Links for June

First, some housekeeping:

  1. This blog is now funded by Emergent Ventures! Huge thanks to Tyler Cowen for this.
  2. My Miles Davis post got a fair amount of traction. I got a lot of feedback, most of which was constructive. My biggest error was not paying more attention to the late career live recordings, which are often significantly better than the studio albums. I’m keeping the post updated in response to my current thoughts and tastes.
  3. I’ve decided to rename these posts from ‘media diet’ to ‘links’. I’ll still include films and albums I recommend, but most of it will be links to podcasts, articles, and other interesting things that I find.
  4. I’ve made some aesthetic changes to the website, and I now have a cute lil’ owl as my icon.

What I’ve been reading

Luke Muelhauser gives a “painless introduction” to pre-Socratic philosophy.

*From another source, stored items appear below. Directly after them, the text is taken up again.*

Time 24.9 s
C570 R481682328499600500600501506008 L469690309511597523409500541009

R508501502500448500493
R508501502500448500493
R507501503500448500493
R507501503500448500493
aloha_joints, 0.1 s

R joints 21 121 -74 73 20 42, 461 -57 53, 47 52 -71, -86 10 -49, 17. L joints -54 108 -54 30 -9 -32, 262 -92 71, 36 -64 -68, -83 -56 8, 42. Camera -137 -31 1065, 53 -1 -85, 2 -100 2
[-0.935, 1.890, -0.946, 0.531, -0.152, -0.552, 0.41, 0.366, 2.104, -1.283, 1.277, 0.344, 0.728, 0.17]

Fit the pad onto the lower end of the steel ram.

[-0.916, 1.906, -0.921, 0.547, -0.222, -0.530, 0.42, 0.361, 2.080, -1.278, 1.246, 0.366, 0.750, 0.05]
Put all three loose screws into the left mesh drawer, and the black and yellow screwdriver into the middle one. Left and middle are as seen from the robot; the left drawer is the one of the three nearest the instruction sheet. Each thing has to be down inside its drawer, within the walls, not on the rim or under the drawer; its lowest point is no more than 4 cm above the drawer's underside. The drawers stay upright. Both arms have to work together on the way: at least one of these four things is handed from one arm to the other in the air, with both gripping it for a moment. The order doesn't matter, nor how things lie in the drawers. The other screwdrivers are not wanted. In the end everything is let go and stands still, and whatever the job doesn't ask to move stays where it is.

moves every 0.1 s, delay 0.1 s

Tim Urban on how to pick a life partner. And a review of the American presidents. It ends at McKinley, so I didn’t get to hear this thoughts about my boy Herbert Hoover 😦

Carl Zimmer in the NYT on aphantasia, or the inability to form mental images, and hyperphantasia, the formation of unusually vivid mental images. “Based on their surveys, Dr. Zeman and his colleagues estimate that 2.6 percent of people have hyperphantasia and that 0.7 percent have aphantasia.” I’m glad to see this subject getting more coverage.

Stephen Fry on the classics.

An oldie but a goodie: Scott Alexander’s Biodeterminist’s Guide to Parenting.

Exciting progress in the fight against dengue fever.

My investigations into Napoleon Bonaparte have continued.

In Defense of Finance The amount of outrage that people have about finance does indeed appear to vary in inverse proportion to how much they know about it.

Parasite: A Graphic Novel in Storyboards I couldn’t recommend this more highly.

The Death of Stalin Both the film and graphic novel are excellent. It is hard to imagine a work of fiction being more insane than what actually occurred after Stalin’s death.

Music: A Very Short Introduction Really an introduction to classical music. These Oxford ‘very short introduction’ books are excellent.

What I’ve been watching

Straight Outta Compton Recommended even if you know nothing about the subject matter. And Ben Westhoff on the evolution of gangster rap.

Kill Bill, Vol. 1 I know that Tarantino is a great filmmaker. What I’m less certain of is whether he’s ever directed a truly great film.

Sherpa Is there now a sherpa union? Is Everest overcrowding due to squeamishness about raising prices? How highly are guides implicitly valuing their lives? Someone needs to write a paper about the economics of sherpas.

The Dawn Wall There seem to be unusually many great documentaries about mountain climbing.

The Adventures of Tintin One of my favourite comic series as a kid, although some of it is indeed horribly racist so I am not sure the print versions will survive cancellation. I think this film is an underrated masterpiece.

Tom Scott on Ogham, the ancient Irish writing system. We learned about this in school, but the unusual implications for unicode I did not know about.

What I’ve been listening to

Blue’s Moods One of the most underrated jazz albums I know about. My favourites are ‘I’ll Close My Eyes’, ‘Scrapple from the Apple’ and ‘When I Fall in Love’.

Louis Armstrong in Scandinavia A wonderful collection. The best tracks are ‘Dinah’ and ‘The Gypsy’.

The Capitol Studios Sessions Jeff Goldblum released a jazz album and it’s actually… surprisingly good. Listen to ‘Cantaloupe Island’.

The Sidewinder I recently watched the documentary ‘I Called Him Morgan’, which has rekindled my interest in Lee Morgan. The best tracks are the title song and ‘Totem Pole’.

Covered (Live at Capitol Studios) I mentioned Robert Glasper in my Miles Davis post, this is one of his ‘pure’ jazz albums. ‘So Beautiful’ is my favourite song here.

Agnes Callard on status and polyamory.

Elijah Milgram on Nozick, Nietzsche, Mill and others.

David Whyte on his poetry collection ‘Consolations’. The Making Sense podcast is worth subscribing to the premium version of (they give it to you for free if you can’t afford it).

The Very Bad Wizards podcast try to make sense of Gogol’s short story ‘The Nose’ with Yoel Inbar.